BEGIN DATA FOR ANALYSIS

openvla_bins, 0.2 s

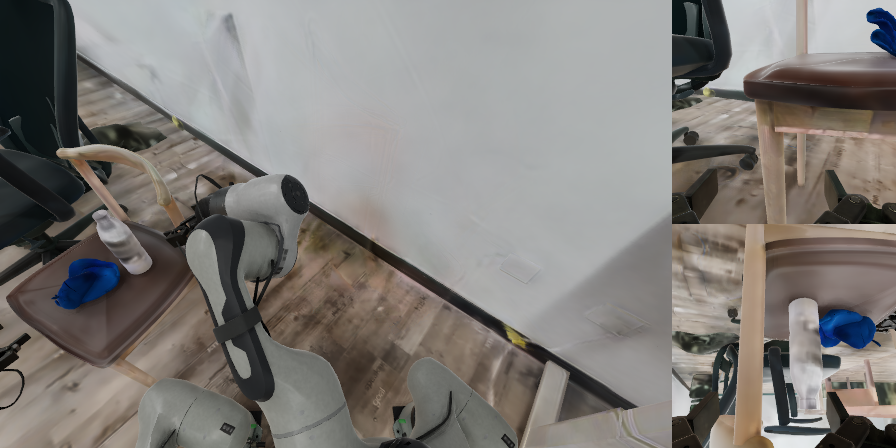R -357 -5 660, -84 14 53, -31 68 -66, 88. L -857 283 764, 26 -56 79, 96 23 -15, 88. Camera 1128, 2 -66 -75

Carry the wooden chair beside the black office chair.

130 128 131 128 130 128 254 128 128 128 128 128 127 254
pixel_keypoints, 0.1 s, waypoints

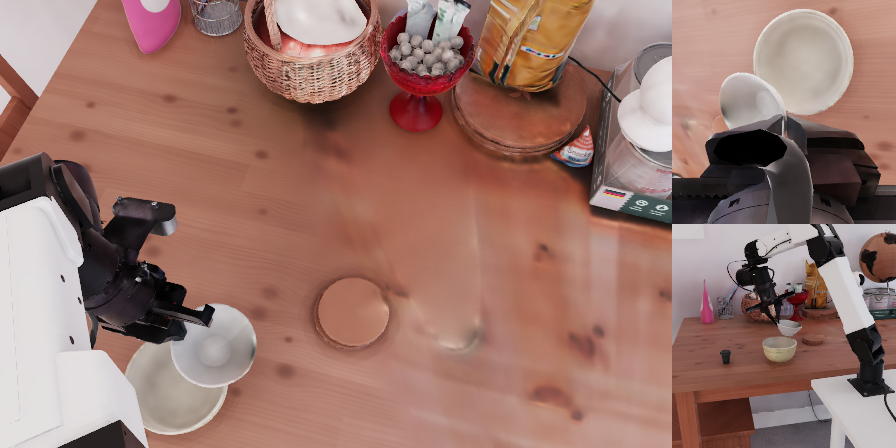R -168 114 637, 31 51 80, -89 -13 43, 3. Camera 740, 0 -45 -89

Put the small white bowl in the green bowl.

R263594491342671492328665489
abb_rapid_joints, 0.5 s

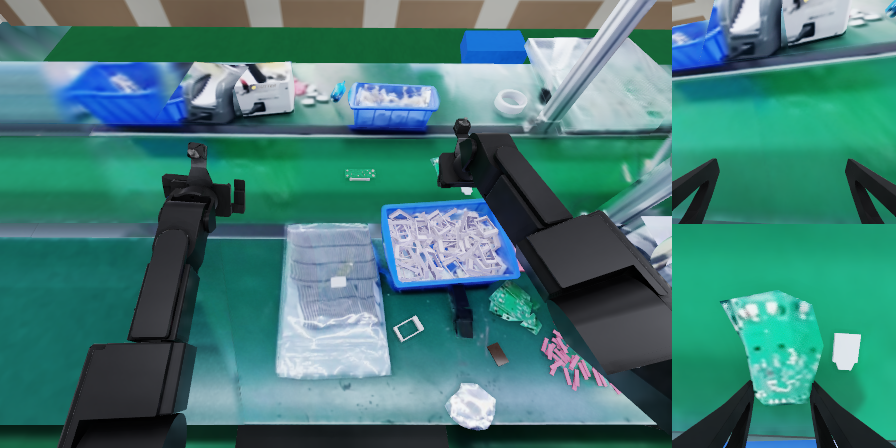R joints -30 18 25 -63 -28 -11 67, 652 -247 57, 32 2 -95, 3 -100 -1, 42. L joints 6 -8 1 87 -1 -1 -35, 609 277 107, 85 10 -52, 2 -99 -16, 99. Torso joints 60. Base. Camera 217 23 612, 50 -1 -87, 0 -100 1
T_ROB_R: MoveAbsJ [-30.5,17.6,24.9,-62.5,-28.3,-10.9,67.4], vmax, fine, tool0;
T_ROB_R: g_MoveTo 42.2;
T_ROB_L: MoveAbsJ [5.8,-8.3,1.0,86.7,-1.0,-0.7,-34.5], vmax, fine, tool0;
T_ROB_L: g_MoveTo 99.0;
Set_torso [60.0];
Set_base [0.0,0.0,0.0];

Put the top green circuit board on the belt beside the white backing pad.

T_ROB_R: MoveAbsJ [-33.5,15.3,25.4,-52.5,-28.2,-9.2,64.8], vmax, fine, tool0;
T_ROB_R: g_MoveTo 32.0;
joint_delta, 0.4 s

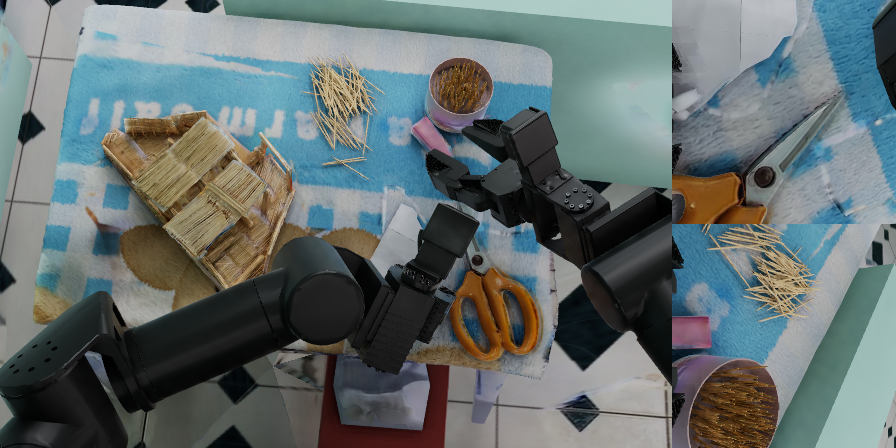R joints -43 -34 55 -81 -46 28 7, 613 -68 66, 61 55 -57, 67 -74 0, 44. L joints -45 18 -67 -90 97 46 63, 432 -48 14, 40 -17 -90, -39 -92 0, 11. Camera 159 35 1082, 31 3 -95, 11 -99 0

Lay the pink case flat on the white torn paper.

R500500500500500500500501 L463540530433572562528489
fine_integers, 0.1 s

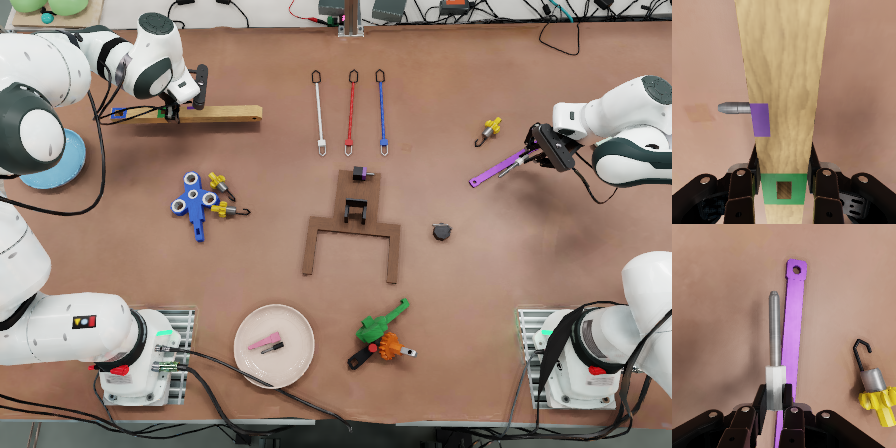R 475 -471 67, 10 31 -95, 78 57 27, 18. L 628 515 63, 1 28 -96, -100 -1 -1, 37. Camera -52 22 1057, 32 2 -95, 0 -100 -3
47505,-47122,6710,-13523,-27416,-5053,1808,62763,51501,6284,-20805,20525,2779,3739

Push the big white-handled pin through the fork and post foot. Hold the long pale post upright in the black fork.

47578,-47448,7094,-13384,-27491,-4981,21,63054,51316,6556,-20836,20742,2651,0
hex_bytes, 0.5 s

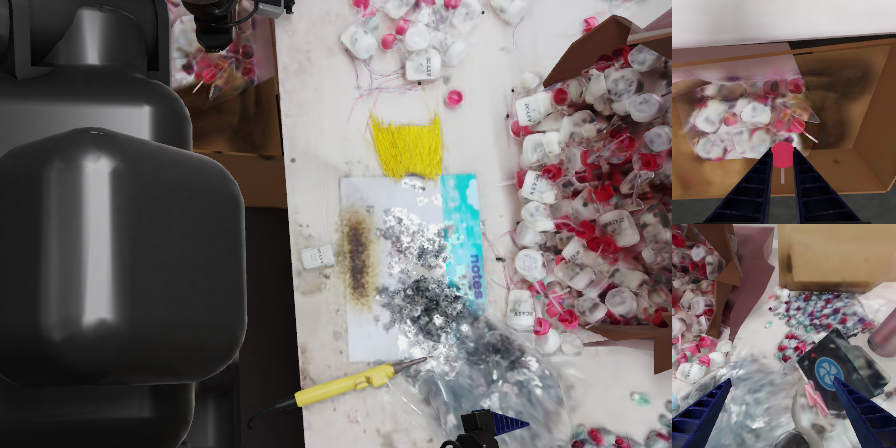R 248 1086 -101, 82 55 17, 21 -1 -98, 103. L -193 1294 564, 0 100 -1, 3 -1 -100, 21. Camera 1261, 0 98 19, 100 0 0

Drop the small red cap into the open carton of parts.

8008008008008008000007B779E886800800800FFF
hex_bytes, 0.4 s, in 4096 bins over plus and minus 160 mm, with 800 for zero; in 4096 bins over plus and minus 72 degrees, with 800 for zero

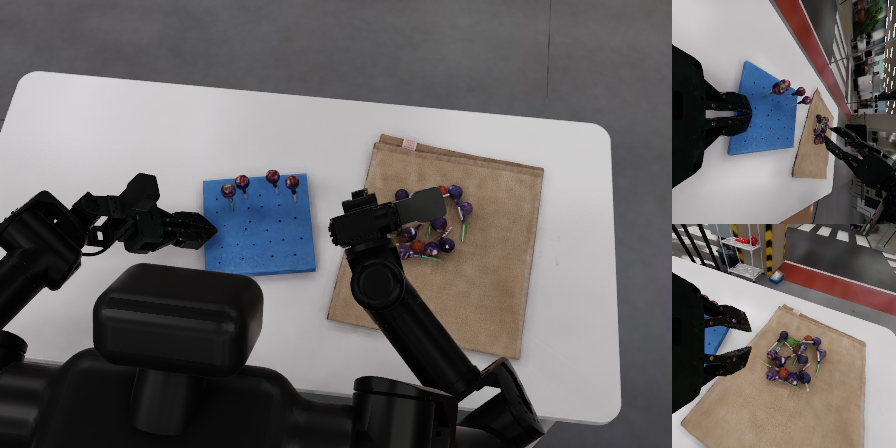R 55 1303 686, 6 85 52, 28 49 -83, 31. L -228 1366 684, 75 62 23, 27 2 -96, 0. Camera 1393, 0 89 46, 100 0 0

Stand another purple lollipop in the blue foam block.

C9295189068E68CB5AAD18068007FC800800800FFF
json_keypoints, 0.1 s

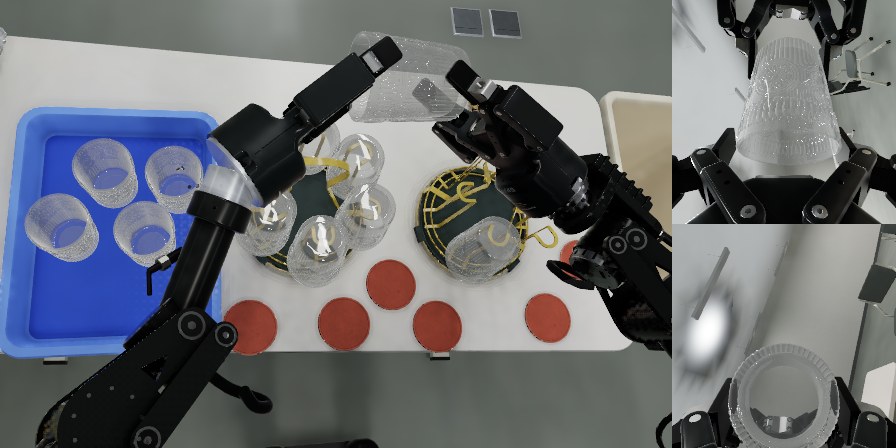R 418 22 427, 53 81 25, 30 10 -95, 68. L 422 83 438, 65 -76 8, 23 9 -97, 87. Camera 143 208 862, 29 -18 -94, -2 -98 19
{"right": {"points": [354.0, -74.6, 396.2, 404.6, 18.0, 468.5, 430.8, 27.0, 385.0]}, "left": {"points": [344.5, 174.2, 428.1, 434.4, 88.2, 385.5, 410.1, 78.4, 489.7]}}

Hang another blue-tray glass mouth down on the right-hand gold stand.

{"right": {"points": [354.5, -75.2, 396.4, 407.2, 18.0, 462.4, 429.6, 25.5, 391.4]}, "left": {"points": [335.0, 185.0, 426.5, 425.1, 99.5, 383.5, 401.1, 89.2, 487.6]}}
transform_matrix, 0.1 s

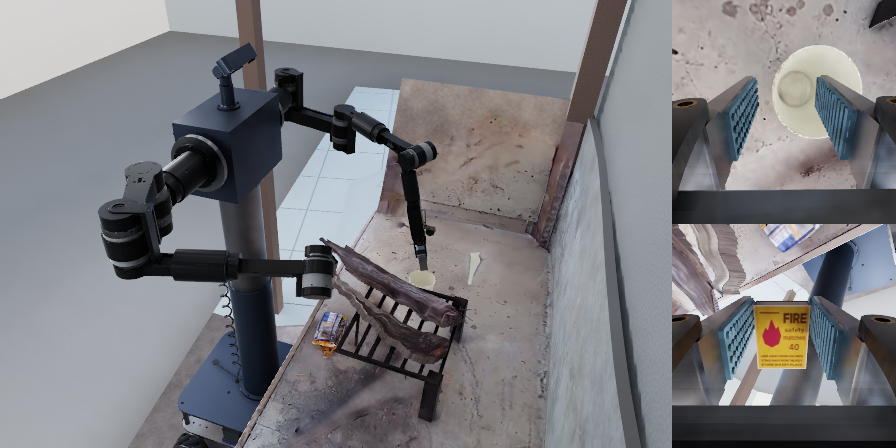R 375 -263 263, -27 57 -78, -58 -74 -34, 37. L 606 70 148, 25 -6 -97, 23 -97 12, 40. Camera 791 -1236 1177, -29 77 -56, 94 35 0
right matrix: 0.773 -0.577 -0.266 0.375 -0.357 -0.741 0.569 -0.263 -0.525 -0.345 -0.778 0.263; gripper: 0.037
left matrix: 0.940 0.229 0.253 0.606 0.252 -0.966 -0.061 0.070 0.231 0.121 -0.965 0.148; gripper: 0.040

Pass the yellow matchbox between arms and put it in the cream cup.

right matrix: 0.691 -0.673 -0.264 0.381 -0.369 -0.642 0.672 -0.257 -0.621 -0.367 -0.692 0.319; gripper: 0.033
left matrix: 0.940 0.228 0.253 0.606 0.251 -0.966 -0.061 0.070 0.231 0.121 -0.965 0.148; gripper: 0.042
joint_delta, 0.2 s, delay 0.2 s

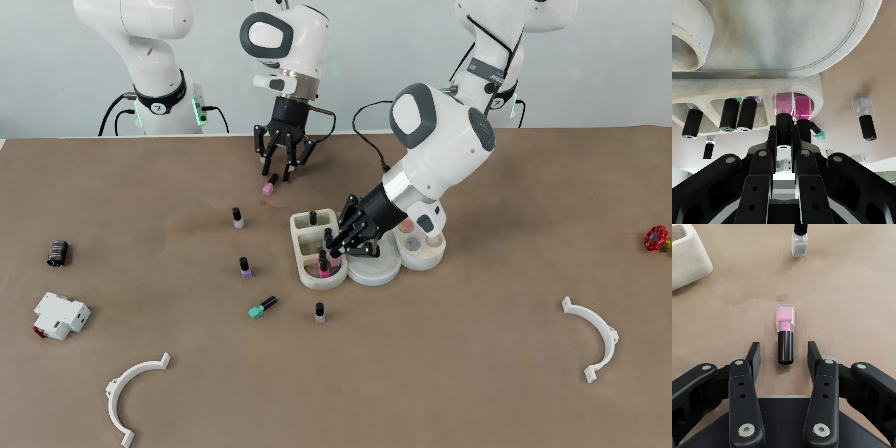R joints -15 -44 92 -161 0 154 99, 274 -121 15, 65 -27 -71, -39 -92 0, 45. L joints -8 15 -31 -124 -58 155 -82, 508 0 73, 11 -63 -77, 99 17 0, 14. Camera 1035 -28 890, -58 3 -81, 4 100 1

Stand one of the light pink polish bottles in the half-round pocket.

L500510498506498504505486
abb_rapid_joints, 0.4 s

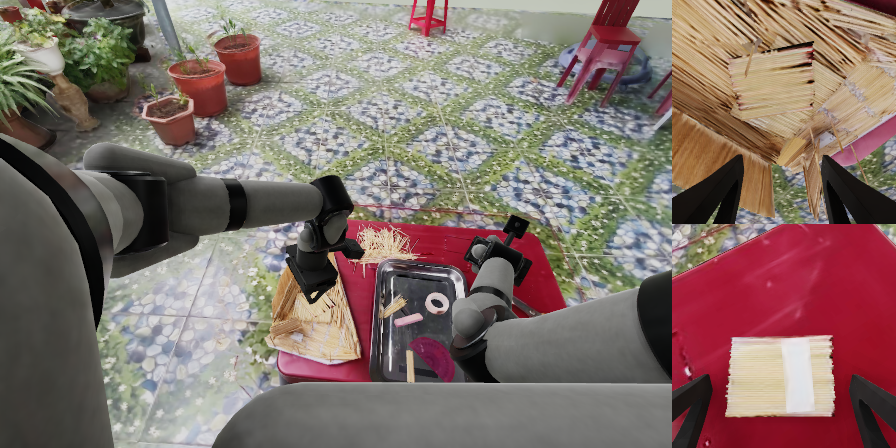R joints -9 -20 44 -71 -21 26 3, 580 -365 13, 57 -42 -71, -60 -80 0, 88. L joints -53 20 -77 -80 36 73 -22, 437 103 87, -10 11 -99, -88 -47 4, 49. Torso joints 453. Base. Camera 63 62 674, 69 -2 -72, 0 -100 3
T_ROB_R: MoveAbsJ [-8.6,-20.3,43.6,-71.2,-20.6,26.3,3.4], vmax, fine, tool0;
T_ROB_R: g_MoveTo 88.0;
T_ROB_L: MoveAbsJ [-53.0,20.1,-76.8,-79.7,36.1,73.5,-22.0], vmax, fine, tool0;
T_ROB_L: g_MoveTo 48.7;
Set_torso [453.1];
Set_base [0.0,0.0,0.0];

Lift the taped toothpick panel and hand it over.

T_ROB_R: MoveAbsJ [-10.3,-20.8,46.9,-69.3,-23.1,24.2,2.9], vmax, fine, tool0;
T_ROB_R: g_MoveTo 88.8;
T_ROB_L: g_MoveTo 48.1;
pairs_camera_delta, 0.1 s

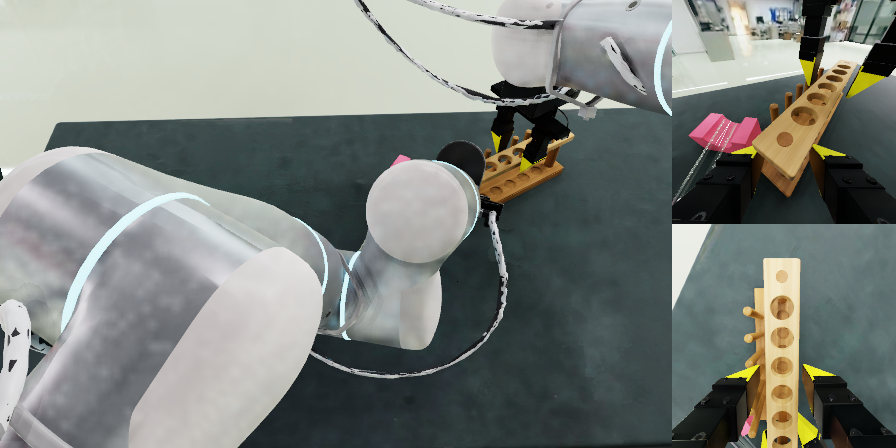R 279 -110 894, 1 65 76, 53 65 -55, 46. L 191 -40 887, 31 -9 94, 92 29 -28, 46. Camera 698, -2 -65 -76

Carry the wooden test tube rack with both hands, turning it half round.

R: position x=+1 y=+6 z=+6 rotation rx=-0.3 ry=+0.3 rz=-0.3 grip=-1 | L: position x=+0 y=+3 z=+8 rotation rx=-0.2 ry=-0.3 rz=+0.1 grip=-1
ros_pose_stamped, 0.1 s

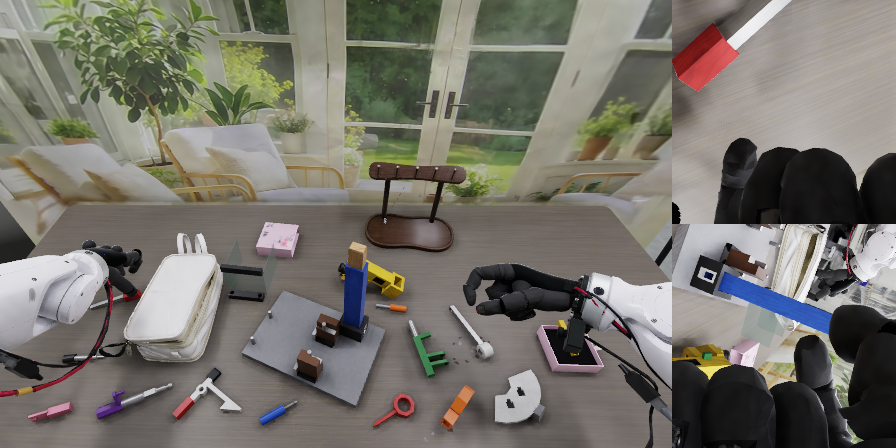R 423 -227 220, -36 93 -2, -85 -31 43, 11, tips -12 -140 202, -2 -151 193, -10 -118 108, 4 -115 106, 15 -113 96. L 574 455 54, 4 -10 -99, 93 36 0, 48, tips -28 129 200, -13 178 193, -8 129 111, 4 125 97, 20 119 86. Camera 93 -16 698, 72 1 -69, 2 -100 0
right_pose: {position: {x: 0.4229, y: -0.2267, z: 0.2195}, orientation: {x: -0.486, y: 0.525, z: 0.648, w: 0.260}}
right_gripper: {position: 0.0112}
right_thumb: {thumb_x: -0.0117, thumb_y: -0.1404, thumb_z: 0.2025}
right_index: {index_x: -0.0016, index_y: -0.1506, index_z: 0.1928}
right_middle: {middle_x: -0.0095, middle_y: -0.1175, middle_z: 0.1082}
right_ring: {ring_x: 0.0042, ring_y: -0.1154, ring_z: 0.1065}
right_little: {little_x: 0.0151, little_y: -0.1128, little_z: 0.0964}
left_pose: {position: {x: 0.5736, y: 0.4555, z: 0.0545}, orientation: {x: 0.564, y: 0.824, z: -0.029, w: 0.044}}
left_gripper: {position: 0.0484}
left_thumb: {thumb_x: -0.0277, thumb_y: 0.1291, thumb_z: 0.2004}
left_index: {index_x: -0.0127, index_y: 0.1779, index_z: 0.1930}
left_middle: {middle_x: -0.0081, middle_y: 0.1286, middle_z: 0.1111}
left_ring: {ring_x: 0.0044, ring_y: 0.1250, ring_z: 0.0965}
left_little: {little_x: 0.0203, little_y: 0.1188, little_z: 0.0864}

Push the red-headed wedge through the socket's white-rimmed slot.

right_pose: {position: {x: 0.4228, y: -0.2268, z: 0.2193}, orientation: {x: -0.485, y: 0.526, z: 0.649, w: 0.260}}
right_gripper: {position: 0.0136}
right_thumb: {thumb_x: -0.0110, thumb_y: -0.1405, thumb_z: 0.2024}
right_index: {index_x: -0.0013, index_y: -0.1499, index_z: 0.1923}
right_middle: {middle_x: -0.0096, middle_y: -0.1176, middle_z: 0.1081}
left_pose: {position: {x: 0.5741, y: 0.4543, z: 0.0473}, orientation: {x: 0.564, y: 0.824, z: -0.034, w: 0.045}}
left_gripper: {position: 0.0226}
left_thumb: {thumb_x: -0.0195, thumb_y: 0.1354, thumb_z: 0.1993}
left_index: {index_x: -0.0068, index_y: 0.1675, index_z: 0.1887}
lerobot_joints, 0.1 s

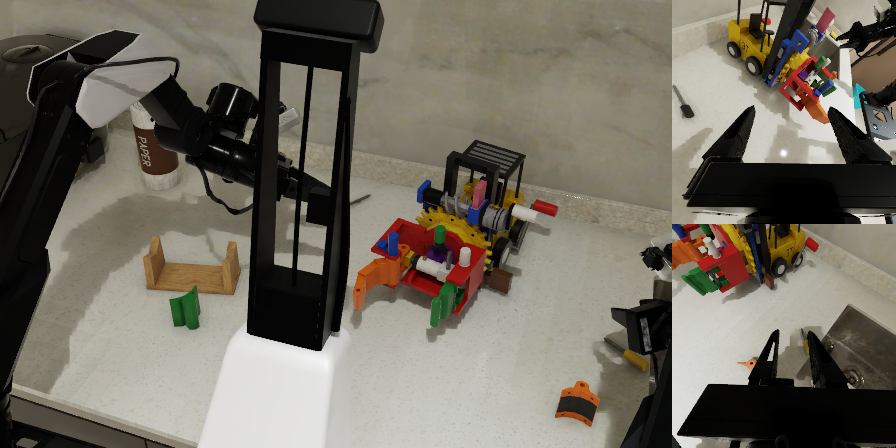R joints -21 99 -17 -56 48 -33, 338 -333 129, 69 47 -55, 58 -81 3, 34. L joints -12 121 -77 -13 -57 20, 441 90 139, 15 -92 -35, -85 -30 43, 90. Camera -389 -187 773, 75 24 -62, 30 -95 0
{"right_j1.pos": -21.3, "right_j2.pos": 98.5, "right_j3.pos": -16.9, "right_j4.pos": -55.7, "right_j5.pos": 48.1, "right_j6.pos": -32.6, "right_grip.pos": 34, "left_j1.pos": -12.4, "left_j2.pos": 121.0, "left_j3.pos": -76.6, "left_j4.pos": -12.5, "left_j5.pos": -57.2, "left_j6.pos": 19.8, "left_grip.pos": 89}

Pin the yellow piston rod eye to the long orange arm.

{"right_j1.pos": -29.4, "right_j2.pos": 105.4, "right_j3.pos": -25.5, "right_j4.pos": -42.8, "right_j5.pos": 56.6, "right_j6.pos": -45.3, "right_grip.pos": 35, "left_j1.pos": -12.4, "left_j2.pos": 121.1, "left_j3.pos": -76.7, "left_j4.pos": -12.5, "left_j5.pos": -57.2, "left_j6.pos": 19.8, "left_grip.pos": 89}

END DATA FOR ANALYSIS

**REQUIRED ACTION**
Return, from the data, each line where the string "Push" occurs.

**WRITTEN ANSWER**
Push the big white-handled pin through the fork and post foot. Hold the long pale post upright in the black fork.
Push the red-headed wedge through the socket's white-rimmed slot.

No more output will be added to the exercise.